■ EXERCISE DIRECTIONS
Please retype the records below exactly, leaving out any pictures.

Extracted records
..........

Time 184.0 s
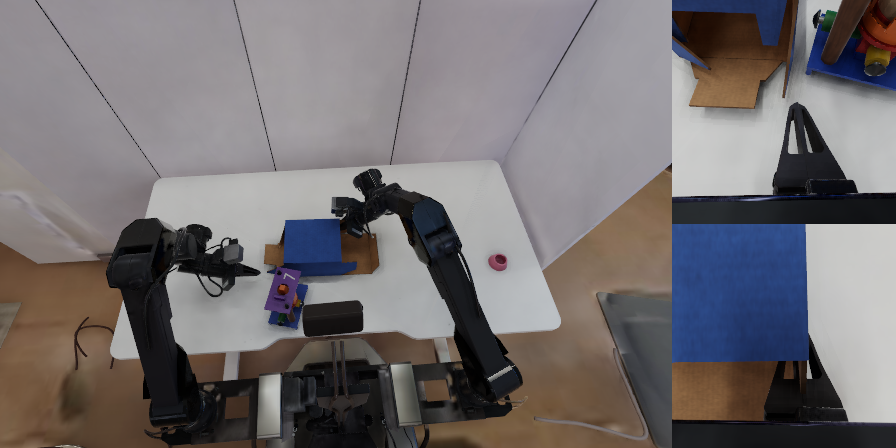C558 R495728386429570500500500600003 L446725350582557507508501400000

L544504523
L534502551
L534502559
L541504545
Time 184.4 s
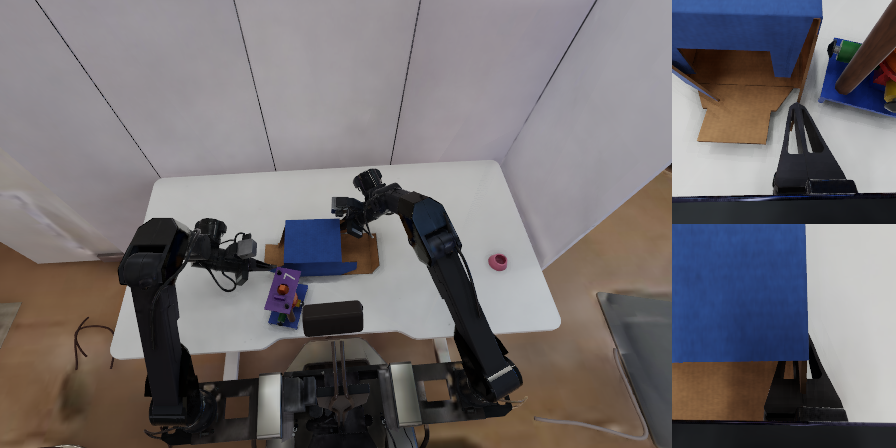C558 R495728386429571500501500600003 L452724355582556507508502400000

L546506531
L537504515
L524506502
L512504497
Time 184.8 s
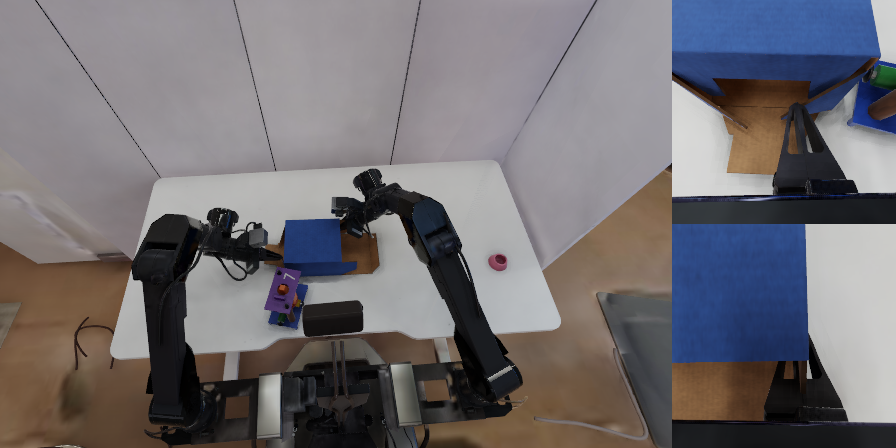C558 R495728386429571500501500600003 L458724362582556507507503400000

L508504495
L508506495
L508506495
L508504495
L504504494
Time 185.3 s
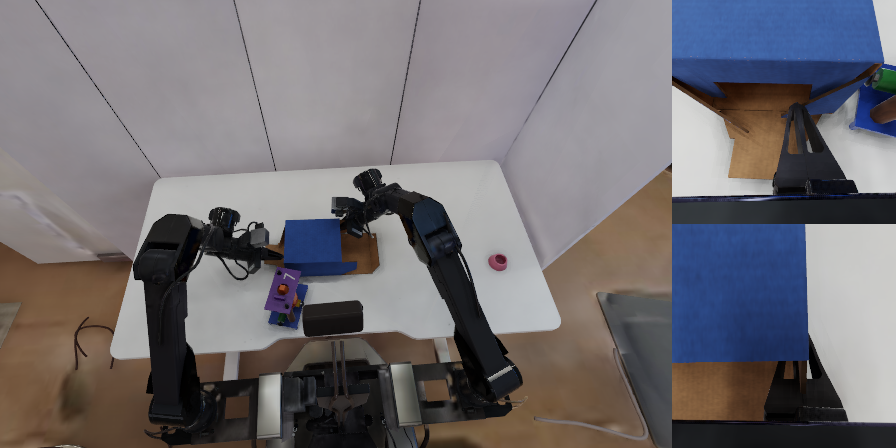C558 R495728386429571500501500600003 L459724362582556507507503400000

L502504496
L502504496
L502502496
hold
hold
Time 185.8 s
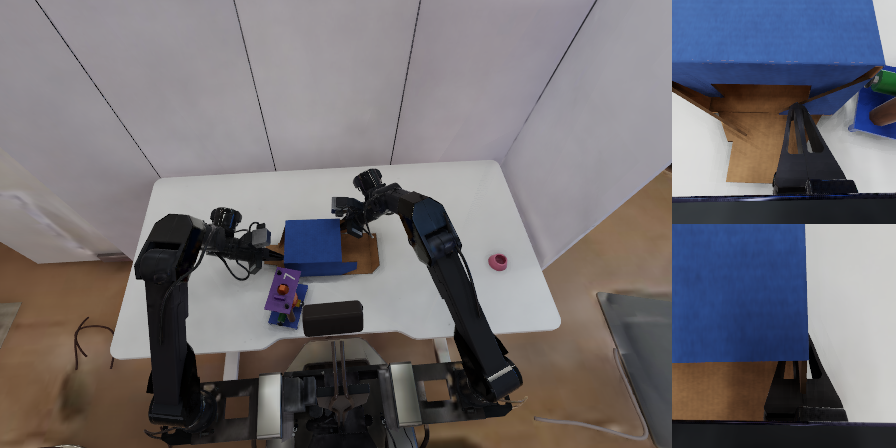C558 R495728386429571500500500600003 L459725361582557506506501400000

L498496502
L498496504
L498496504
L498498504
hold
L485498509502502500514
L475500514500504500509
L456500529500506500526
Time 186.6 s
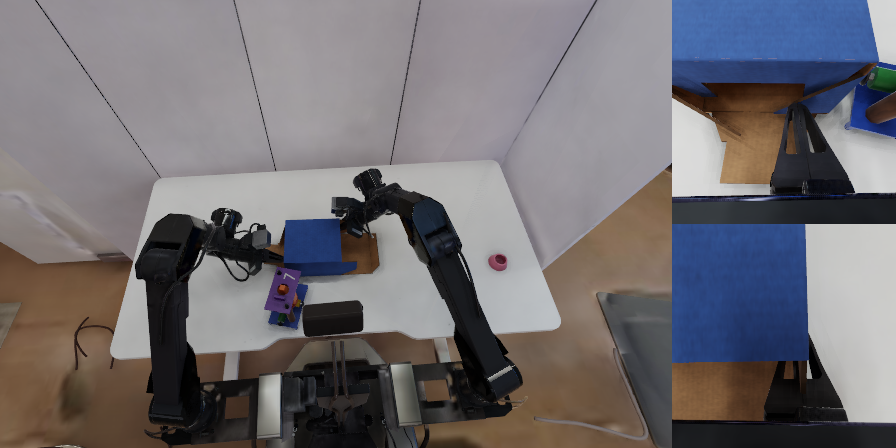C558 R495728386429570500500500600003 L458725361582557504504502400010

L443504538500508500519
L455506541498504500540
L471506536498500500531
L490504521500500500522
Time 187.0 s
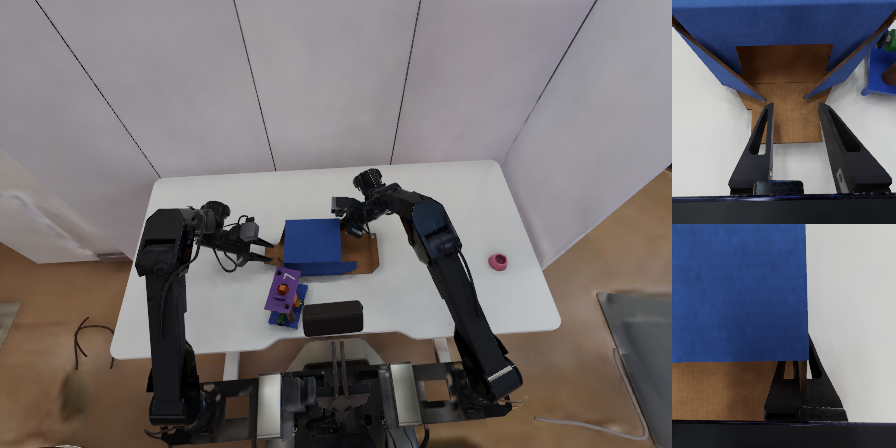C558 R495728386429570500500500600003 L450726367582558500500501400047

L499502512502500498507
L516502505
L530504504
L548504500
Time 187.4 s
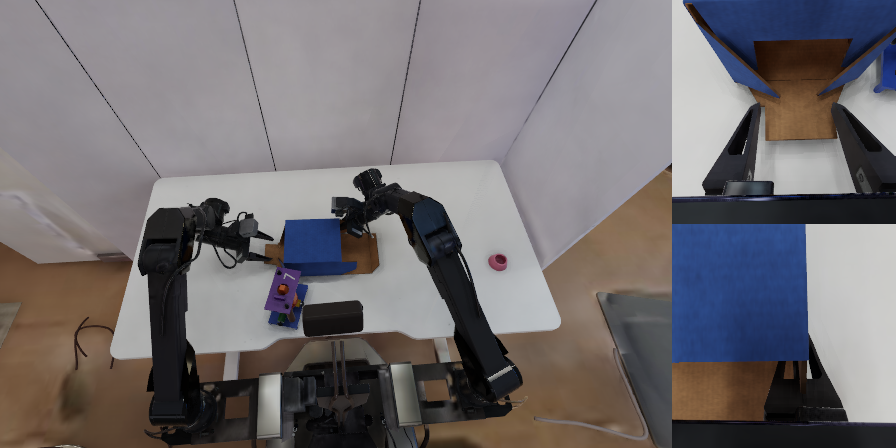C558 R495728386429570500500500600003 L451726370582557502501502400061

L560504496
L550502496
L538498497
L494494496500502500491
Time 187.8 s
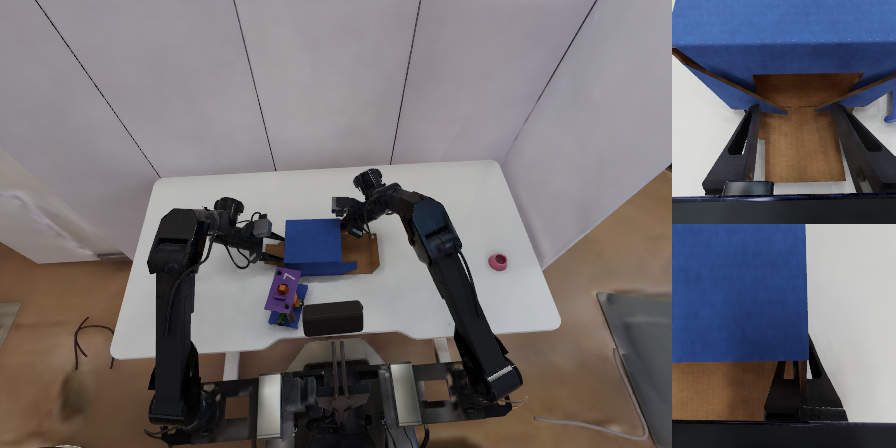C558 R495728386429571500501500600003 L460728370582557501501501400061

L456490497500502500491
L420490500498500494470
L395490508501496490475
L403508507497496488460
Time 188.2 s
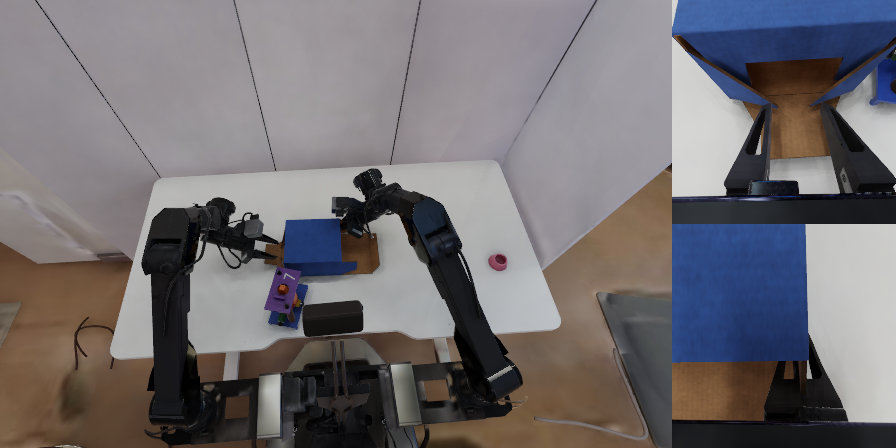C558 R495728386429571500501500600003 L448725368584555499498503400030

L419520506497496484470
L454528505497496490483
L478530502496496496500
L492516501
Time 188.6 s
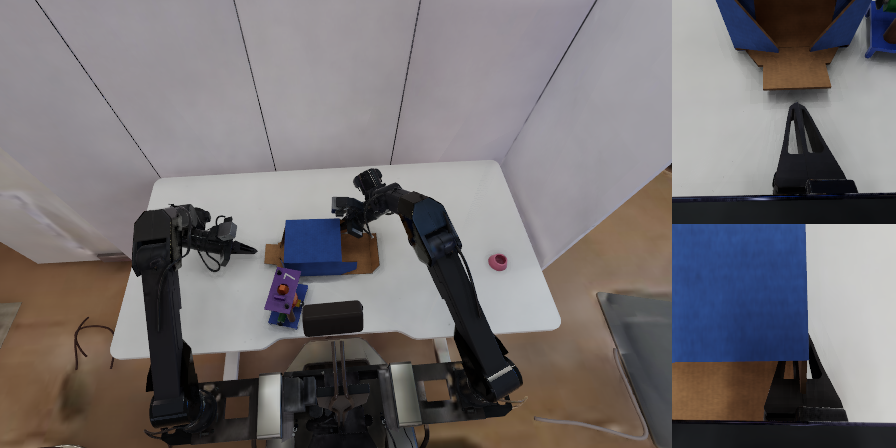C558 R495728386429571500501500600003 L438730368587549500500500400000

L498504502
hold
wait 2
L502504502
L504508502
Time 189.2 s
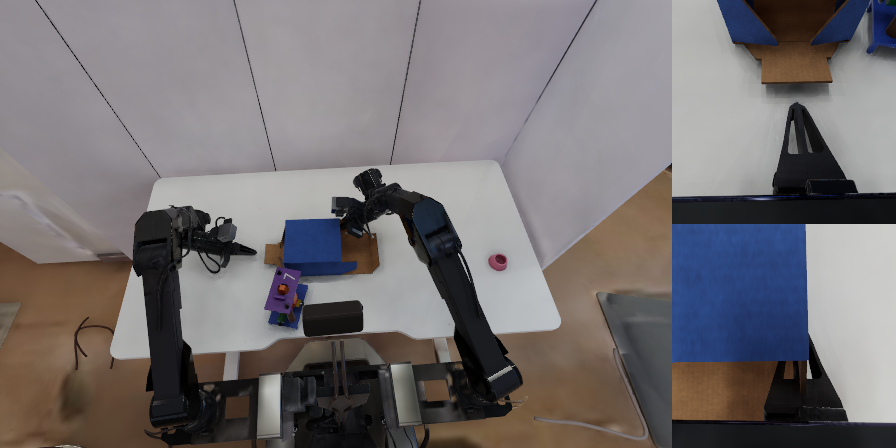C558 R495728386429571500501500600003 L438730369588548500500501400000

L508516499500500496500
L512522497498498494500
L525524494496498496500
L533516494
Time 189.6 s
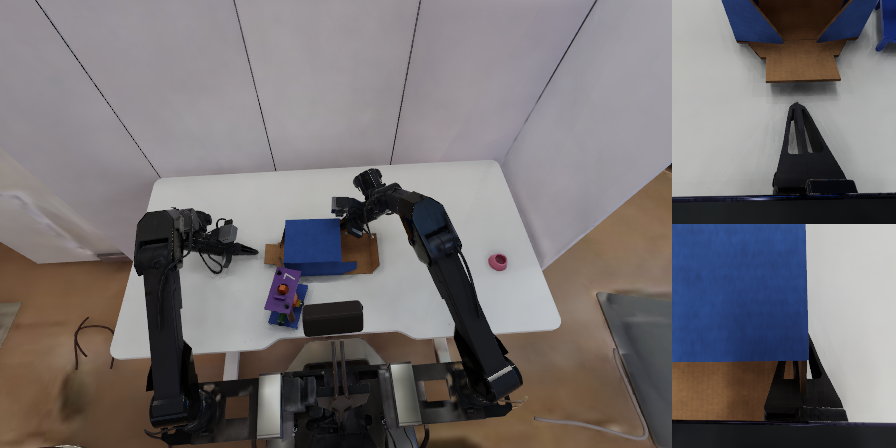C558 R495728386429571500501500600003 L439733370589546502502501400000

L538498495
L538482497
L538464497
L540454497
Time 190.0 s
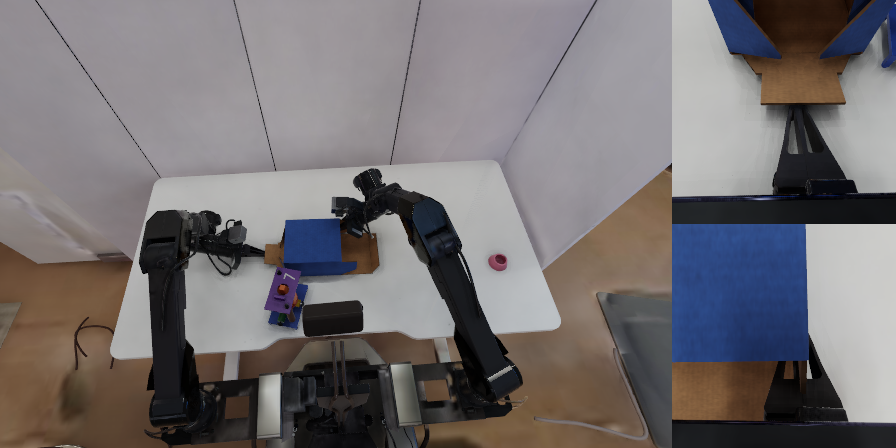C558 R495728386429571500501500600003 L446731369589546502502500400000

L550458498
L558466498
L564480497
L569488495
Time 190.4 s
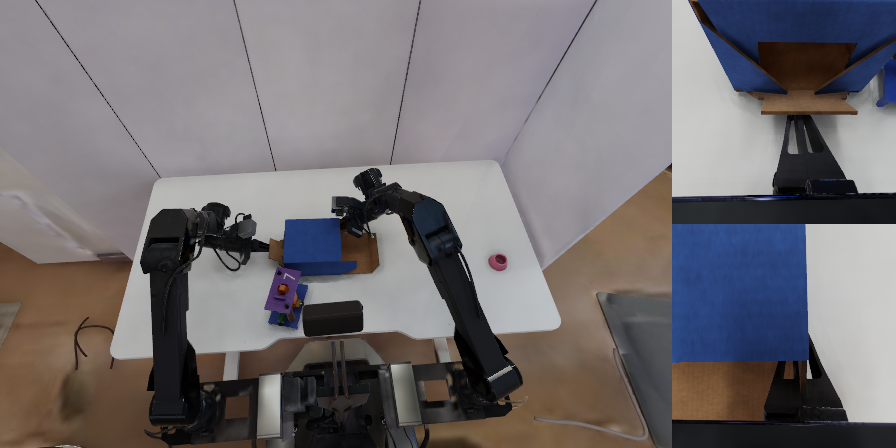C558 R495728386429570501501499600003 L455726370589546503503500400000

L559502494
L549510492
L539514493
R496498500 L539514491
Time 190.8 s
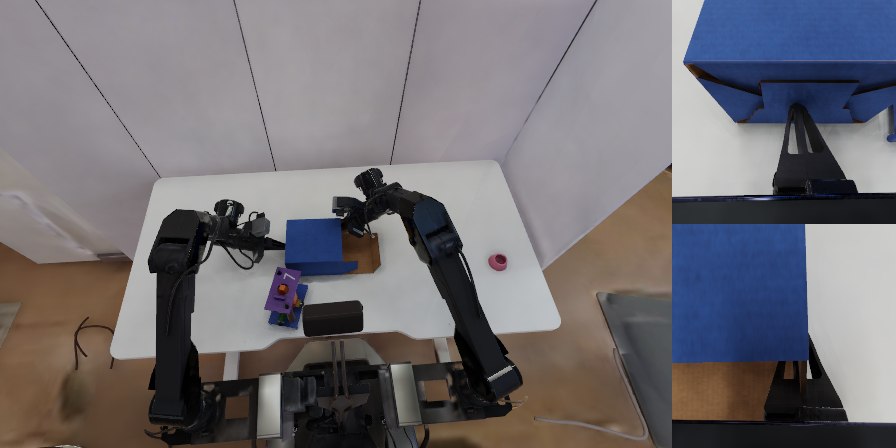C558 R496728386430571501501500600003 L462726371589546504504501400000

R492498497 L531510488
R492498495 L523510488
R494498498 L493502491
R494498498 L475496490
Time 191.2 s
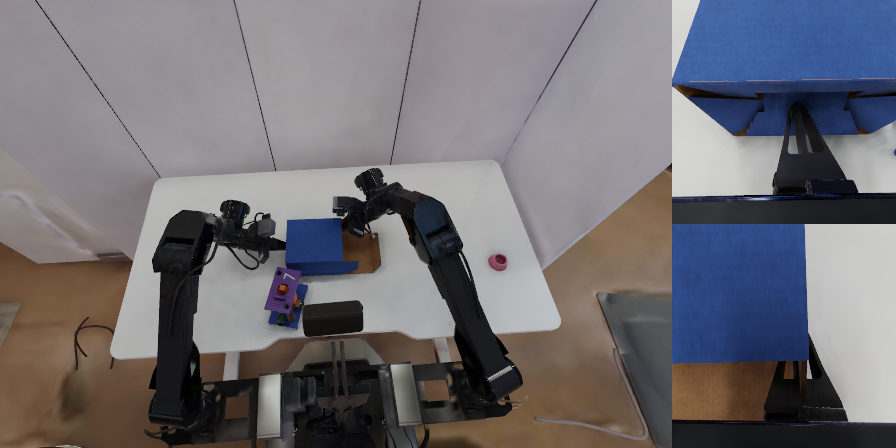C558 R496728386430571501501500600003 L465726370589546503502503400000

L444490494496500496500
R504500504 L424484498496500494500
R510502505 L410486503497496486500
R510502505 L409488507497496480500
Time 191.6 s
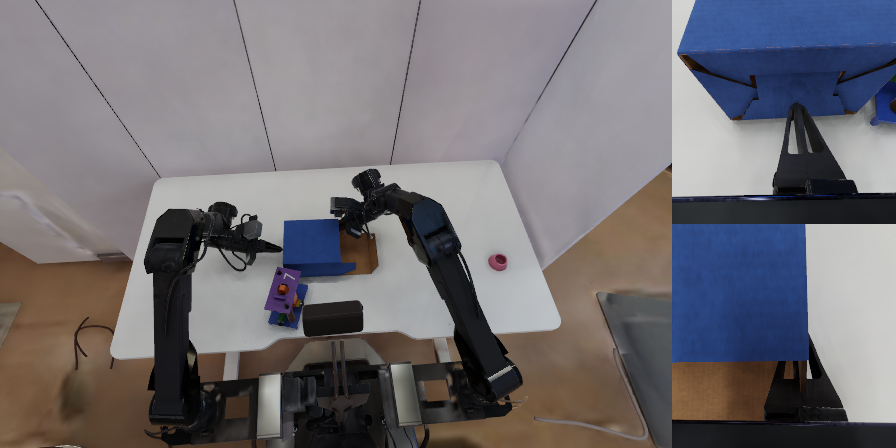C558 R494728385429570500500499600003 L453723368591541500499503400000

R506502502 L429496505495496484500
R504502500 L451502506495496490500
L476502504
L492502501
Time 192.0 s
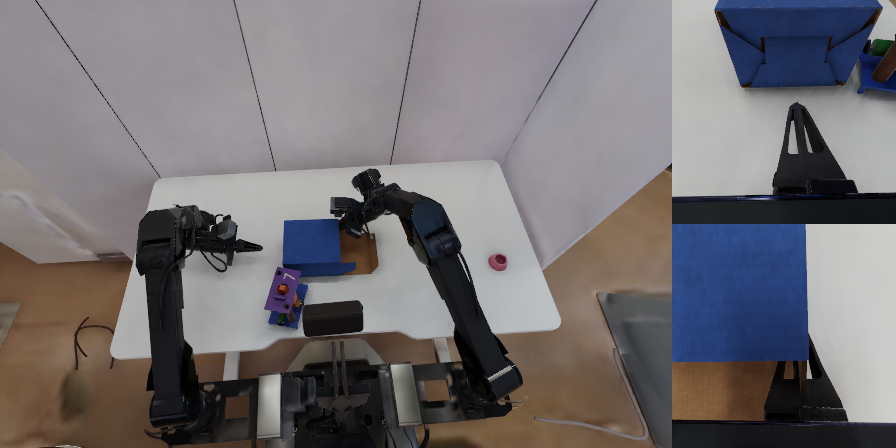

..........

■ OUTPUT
Time 184.0 s
C558 R495728386429570500500500600003 L446725350582557507508501400000

L544504523
L534502551
L534502559
L541504545
Time 184.4 s
C558 R495728386429571500501500600003 L452724355582556507508502400000

L546506531
L537504515
L524506502
L512504497
Time 184.8 s
C558 R495728386429571500501500600003 L458724362582556507507503400000

L508504495
L508506495
L508506495
L508504495
L504504494
Time 185.3 s
C558 R495728386429571500501500600003 L459724362582556507507503400000

L502504496
L502504496
L502502496
hold
hold
Time 185.8 s
C558 R495728386429571500500500600003 L459725361582557506506501400000

L498496502
L498496504
L498496504
L498498504
hold
L485498509502502500514
L475500514500504500509
L456500529500506500526
Time 186.6 s
C558 R495728386429570500500500600003 L458725361582557504504502400010

L443504538500508500519
L455506541498504500540
L471506536498500500531
L490504521500500500522
Time 187.0 s
C558 R495728386429570500500500600003 L450726367582558500500501400047

L499502512502500498507
L516502505
L530504504
L548504500
Time 187.4 s
C558 R495728386429570500500500600003 L451726370582557502501502400061

L560504496
L550502496
L538498497
L494494496500502500491
Time 187.8 s
C558 R495728386429571500501500600003 L460728370582557501501501400061

L456490497500502500491
L420490500498500494470
L395490508501496490475
L403508507497496488460
Time 188.2 s
C558 R495728386429571500501500600003 L448725368584555499498503400030

L419520506497496484470
L454528505497496490483
L478530502496496496500
L492516501
Time 188.6 s
C558 R495728386429571500501500600003 L438730368587549500500500400000

L498504502
hold
wait 2
L502504502
L504508502
Time 189.2 s
C558 R495728386429571500501500600003 L438730369588548500500501400000

L508516499500500496500
L512522497498498494500
L525524494496498496500
L533516494
Time 189.6 s
C558 R495728386429571500501500600003 L439733370589546502502501400000

L538498495
L538482497
L538464497
L540454497
Time 190.0 s
C558 R495728386429571500501500600003 L446731369589546502502500400000

L550458498
L558466498
L564480497
L569488495
Time 190.4 s
C558 R495728386429570501501499600003 L455726370589546503503500400000

L559502494
L549510492
L539514493
R496498500 L539514491
Time 190.8 s
C558 R496728386430571501501500600003 L462726371589546504504501400000

R492498497 L531510488
R492498495 L523510488
R494498498 L493502491
R494498498 L475496490
Time 191.2 s
C558 R496728386430571501501500600003 L465726370589546503502503400000

L444490494496500496500
R504500504 L424484498496500494500
R510502505 L410486503497496486500
R510502505 L409488507497496480500
Time 191.6 s
C558 R494728385429570500500499600003 L453723368591541500499503400000

R506502502 L429496505495496484500
R504502500 L451502506495496490500
L476502504
L492502501
Time 192.0 s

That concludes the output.